In a preceding report,[ 4] it was shown that many ferrite particles, nucleated on the same grain boundary, often belong to a single family or to very few. In each family of plates, they are parallel to each other. The plates in different cross sections in Figure 2 are parallel, and it was concluded that they all belong to a family of plates nucleated on a hidden grain boundary. The present study will mainly concern such cross sections. As long as no bainite could be seen in the interior of large austenite grains, it was concluded that there was no intragranular nucleation in that specimen.
In principle, the nucleation site and widening growth of one specific packet of units could be checked with serial sectioning and computer-aided three-dimensional (3-D) reconstruction, as has been applied for degenerate ferrite in the Fe-C-W[ 8] and Fe-C-Mo[ 9] systems. Similar works have also been carried out for other shapes of ferrite particles, e.g., for sawteeth,[ 10] allotriomorphs,[ 11] and Widmanstätten[ 10, 12] shapes nucleated at grain boundaries and for irregular[ 13] and acicular shapes[ 13, 14] nucleated on inclusions. All these studies concerned high-alloy Fe-C-X systems. The present work primarily aims to gain some basic understanding of widening growth of lath-shaped bainitic ferrite in the Fe-C system with information from two-dimensional (2-D) sections and in the hope that it could stimulate 3-D works on this topic.
This article contains micrographs obtained with different techniques. Many of the electron micrographs contain fine details that cannot be appreciated in the printed version. The reader is encouraged to inspect the originals available in the on-line version of the article.

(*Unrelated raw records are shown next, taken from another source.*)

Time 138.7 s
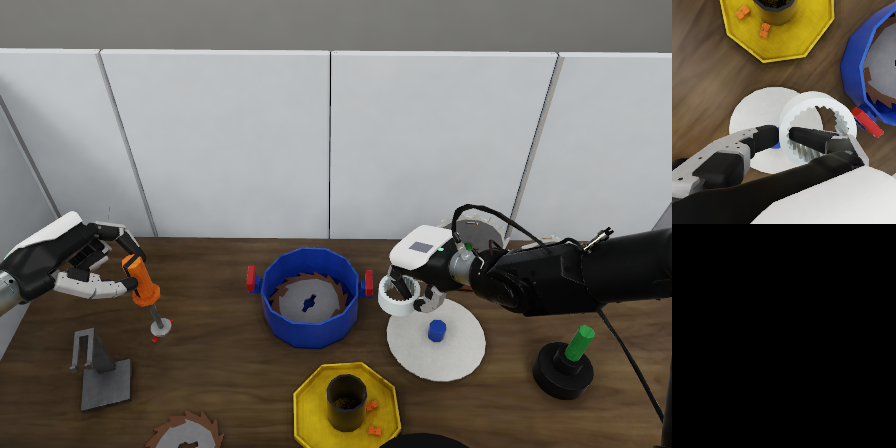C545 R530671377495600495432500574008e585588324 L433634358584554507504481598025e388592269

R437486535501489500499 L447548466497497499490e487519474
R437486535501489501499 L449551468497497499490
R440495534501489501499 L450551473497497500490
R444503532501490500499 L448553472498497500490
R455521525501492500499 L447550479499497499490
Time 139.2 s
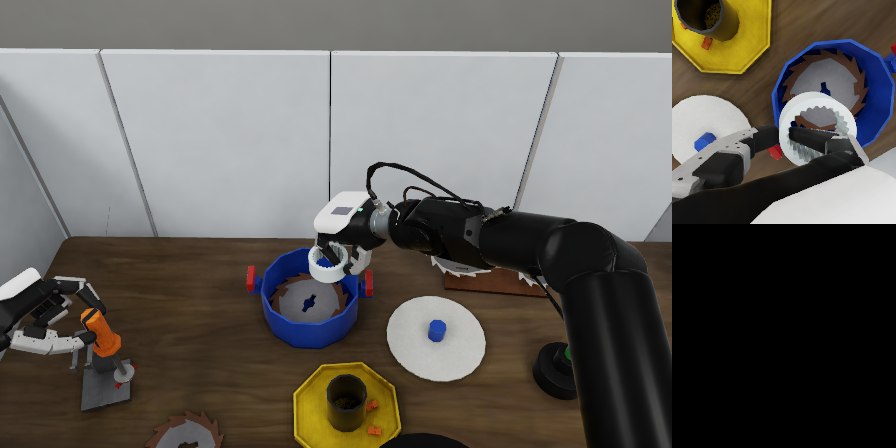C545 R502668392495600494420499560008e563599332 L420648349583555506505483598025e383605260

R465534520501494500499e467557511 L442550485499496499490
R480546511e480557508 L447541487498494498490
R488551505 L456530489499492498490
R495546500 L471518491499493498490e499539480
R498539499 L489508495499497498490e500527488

The electron channeling contrast imaging (ECCI) micrograph in Figure 3 from 773 K (500 °C) shows the cross section of a packet of plates, which have almost merged by eutectoid transformation but can still be distinguished by white lines that represent either remaining austenite with high carbon content or cementite. An arrow marks the end of two merged plates, which seem to have increased their width by an outgrowth in a new direction. This is similar to several observations in the alloy with 0.3 mass pct carbon in the preceding study.[ 4] The same phenomenon occurs on the right-hand side of a packet in Figure 4(a) from the same specimen, which is also an ECCI micrograph, but the contrasts were inverted, possibly due to a difference in lattice orientation. Small black particles are cementite and ferrite is mainly white but sometimes of different shades of gray, which may only partly be caused by different lattice orientations. They may also be caused by the conditions of the polished surface.[ 15] These variations seem to coincide with the bent ends of the plates. An EBSD orientation map is presented in Figure 4(b), and it confirms that the bending coincides with a rotation of the lattice. The misorientation line scan in Figure 4(c) gives about 5 deg of rotation. It is concluded that the widening process first results in a slight rotation of the lattice, which results in a different habit plane during further growth in a new direction.

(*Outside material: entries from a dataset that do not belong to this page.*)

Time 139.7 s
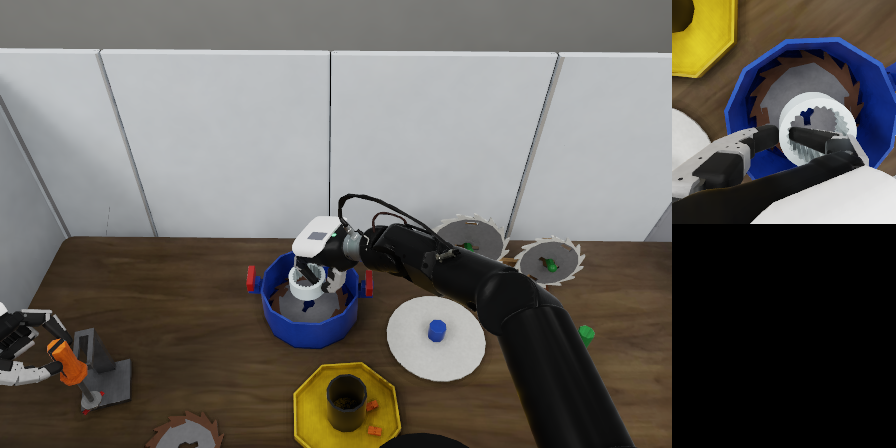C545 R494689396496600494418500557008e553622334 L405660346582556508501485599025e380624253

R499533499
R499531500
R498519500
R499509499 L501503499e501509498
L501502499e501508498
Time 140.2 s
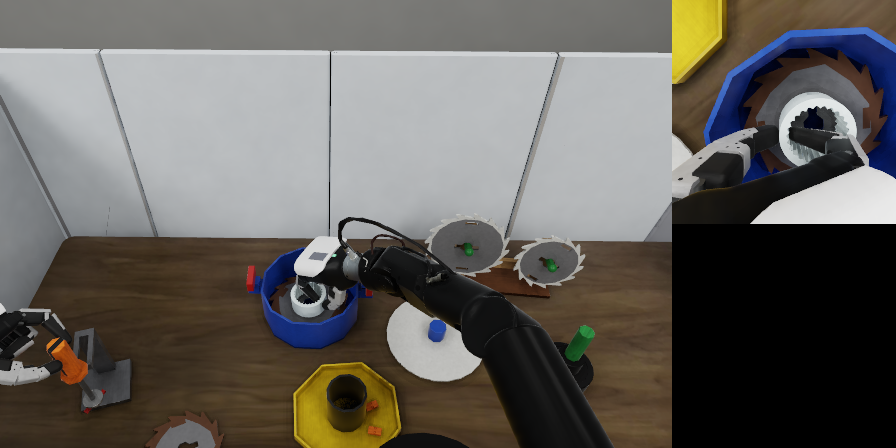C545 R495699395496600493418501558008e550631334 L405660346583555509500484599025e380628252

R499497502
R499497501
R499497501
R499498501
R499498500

When interpreting micrographs of such packets, it should be realized that they form by the lengthening growth of thin primary plates of ferrite with interspaces with remaining austenite. Such plates are seen to the left in Figure 3. Two neighboring plates of ferrite may merge by thickening, but in Figure 3, they are often separated by a white line, which may consist of cementite or sometimes of carbon-enriched austenite. It is also possible that a plate thickens on one or both sides by a cooperative eutectoid reaction, yielding a mixture of ferrite and cementite. Some plates to the left in Figure 3 have started to thicken by that process. In the middle of Figure 3, there are more well-developed examples of the eutectoid mixture. It may then be difficult to distinguish the primary plates. Units of both kinds may be regarded as bainite plates. When discussing how the transformation proceeds, it is sometimes necessary to discuss how it progresses in an austenitic interspace between two primary plates of ferrite. For the present alloy, this was discussed in a preceding report.[ 7]

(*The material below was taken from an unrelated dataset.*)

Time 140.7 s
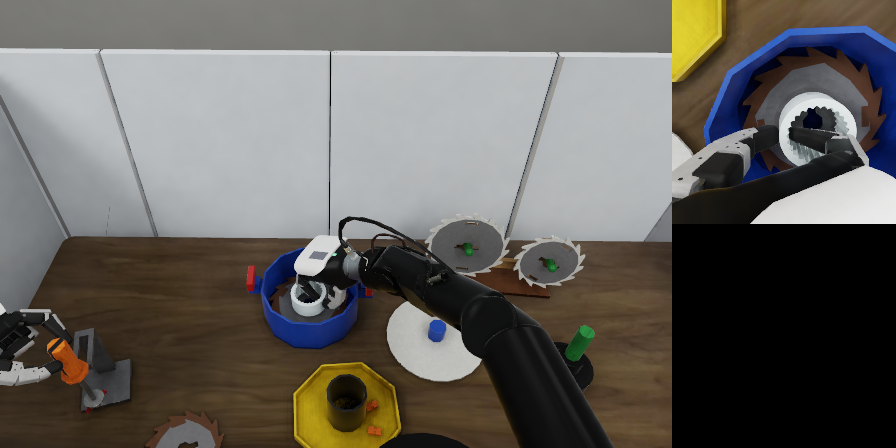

The ECCI micrograph in Figure 5 from the same specimen shows 10 packets of bainite without contact to the visible grain boundary. As for the cross sections in Figure 2, it is concluded that they have nucleated on a hidden grain boundary situated on a different level in the specimen. Six of the packets seem to start from an imaginary straight line, which is indicated in the micrograph, and the other four seem to start from a parallel line. It is concluded that corresponding lines actually exist on the hidden grain boundary. Since the ferrite plates are lathlike due to a high growth rate in a particular direction and they have lengthened toward the plane of polish, the extensions of the parallel packets are still limited by a straight line but now imaginary. It is proposed that the two parallel lines on the plane of polish are projections of intersections with coherent twin boundaries in the austenite grain on the other side of the hidden grain boundary, and it seems that this intersection is particularly active to nucleate a special family of plates. The two twin boundaries may be connected by an incoherent twin boundary. The situation described here does not seem to be a unique situation, because there is a strikingly similar arrangement of Widmanstätten plates in Figure 6 from 973 K (700 °C) in an alloy with 0.3 mass pct carbon, which is reproduced from the preceding study.[ 4]
The ECCI micrograph in Figure 7 is a higher magnification of Figure 5, and the various shades of gray may partly reveal differences in lattice orientations but other factors may also contribute to the contrasts in the ECCI technique, as already mentioned. Better information on orientations is obtained from the EBSD orientation map in Figure 8. In the packets, there are mainly two shades of blue with an internal, dark blue band extending over their entire length. The packets of plates consist mainly of ferrite, and their boundaries are more visible in the EBSD pattern quality micrograph in Figure 9, which gives the general impression of plates extending through the entire width of the packet and sloping to the right. As expected, the EBSD misorientation line scan analysis in Figures 10(a) and (b) shows that there is an orientation difference of about 6 deg between the lattice in the dark blue part in the middle of each plate and in the light blue parts on the sides. This is similar to the case in Figure 4.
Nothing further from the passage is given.